In part, the Weill proposal had little initial credibility because of similar stories that appeared last September after E. F. Hutton Group stock soared on rumors that Weill would lead a takeover of the securities firm.

Weill never confirmed the rumors and the story proved to be a 24-hour wonder: Nothing more was heard of it.

Then, earlier this week, two additional pieces of the Weill-Bank of America story emerged. First, Shearson Lehman Bros., the major brokerage firm that Weill built practically from scratch and sold to American Express in 1981, was reported to be willing to raise the $1 billion that Weill needed for the B of A capital infusion.

Advertisement

The brokerage has not commented on the story, but B of A did not deny it.

Then, on Tuesday, Armacost received a second communication from Weill by express mail.
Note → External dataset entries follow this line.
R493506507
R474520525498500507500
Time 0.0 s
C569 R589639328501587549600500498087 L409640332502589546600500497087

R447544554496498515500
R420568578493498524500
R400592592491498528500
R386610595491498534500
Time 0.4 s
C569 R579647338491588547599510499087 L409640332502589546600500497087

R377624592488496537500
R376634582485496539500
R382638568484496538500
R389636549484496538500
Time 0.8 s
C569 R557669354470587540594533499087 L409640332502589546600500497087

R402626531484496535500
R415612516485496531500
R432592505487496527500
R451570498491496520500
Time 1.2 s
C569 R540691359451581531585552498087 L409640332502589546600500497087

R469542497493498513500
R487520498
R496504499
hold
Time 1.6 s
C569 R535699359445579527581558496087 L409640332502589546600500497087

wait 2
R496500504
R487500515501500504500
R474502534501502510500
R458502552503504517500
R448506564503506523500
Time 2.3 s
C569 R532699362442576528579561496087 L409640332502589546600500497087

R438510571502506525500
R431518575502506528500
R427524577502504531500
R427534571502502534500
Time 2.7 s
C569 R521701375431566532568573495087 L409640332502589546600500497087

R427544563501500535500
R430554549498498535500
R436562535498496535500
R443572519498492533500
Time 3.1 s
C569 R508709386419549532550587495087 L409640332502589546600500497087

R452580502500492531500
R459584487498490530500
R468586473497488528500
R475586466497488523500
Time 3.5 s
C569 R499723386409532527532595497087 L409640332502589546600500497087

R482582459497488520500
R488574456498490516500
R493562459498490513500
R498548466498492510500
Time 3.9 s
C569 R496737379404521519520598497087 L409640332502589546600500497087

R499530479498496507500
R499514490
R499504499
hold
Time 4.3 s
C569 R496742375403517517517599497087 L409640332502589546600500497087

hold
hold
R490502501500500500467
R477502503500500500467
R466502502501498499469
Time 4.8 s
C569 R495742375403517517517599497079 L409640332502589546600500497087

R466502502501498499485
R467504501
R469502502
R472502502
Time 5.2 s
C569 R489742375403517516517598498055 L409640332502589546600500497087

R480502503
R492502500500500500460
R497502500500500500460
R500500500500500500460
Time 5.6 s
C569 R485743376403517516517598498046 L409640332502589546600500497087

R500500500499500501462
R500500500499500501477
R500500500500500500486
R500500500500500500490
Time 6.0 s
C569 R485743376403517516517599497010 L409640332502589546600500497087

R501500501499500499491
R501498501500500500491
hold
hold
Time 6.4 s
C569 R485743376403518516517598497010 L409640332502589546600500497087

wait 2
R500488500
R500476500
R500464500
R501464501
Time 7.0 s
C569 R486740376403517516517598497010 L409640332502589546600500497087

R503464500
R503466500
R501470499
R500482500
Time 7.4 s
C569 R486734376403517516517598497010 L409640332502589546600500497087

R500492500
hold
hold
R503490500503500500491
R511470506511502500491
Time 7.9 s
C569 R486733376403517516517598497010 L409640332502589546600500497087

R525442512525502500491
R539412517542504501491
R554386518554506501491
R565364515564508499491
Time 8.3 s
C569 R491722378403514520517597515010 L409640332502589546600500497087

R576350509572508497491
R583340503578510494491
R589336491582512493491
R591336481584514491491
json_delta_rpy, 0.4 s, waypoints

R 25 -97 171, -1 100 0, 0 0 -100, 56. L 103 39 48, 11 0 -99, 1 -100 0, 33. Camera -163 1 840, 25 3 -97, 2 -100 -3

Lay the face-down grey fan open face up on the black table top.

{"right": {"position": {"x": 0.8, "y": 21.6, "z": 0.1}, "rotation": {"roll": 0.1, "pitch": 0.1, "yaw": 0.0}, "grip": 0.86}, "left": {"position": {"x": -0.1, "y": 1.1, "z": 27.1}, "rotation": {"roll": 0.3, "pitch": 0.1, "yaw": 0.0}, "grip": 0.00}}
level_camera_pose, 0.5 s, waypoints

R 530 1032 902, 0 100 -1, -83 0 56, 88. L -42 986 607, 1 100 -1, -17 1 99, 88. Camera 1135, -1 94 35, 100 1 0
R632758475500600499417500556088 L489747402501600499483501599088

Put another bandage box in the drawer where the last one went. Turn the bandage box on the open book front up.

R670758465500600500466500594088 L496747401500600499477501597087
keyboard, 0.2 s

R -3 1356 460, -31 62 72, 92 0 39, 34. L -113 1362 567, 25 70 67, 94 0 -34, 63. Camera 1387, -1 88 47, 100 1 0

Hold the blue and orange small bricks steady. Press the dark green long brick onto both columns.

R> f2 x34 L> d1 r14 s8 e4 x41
The bank confirmed the receipt of the package with a cryptic statement referring to “a second letter which for the first time states that Mr. Weill has a plan for the bank.” In the letter, Weill asked for a hearing before the board of directors, which has been granted.

Weill had the bank’s attention, and industry analysts began considering his initiative with new seriousness.

George Salem, a bank analyst with the Wall Street securities firm of Donaldson, Lufkin & Jenrette, was one of the early skeptics. His initial reaction was that the plan “wasn’t Weill, it was wild.”

But on Thursday, Salem received a telephone call from Jamie Dimon, a Weill aide, who “wanted to straighten me out.” Dimon proceeded to explain why Weill believed that B of A could be resuscitated by $1 billion in new capital.

“It would bolster the credit of the bank, enable it to do more lending, upgrade its letters of credit, and regulators and customers would look at it differently,” Salem said Dimon told him.

A second analyst, Don Crowley of Keefe, Bruyette & Woods, said a capital infusion would help the bank “get back to a normal growth curve.” He noted, however, that the bank had adequate standing in capital markets to raise its own equity without Weill’s help.

Advertisement

But Crowley said he was waiting eagerly to learn how the board would respond to the Weill plan and said he would not be surprised by a dramatic change in the bank’s management in the near future.

Weill has remained silent, refusing to return reporters’ phone calls. But it would be typical of him to go for a big play.

Shortly after he left American Express after losing a long power struggle, he was asked what he planned to do with his life and his estimated $40 million personal fortune. He indicated that he would stay in the financial services field and said, “Whatever I do next, I will want to be the top person in it.”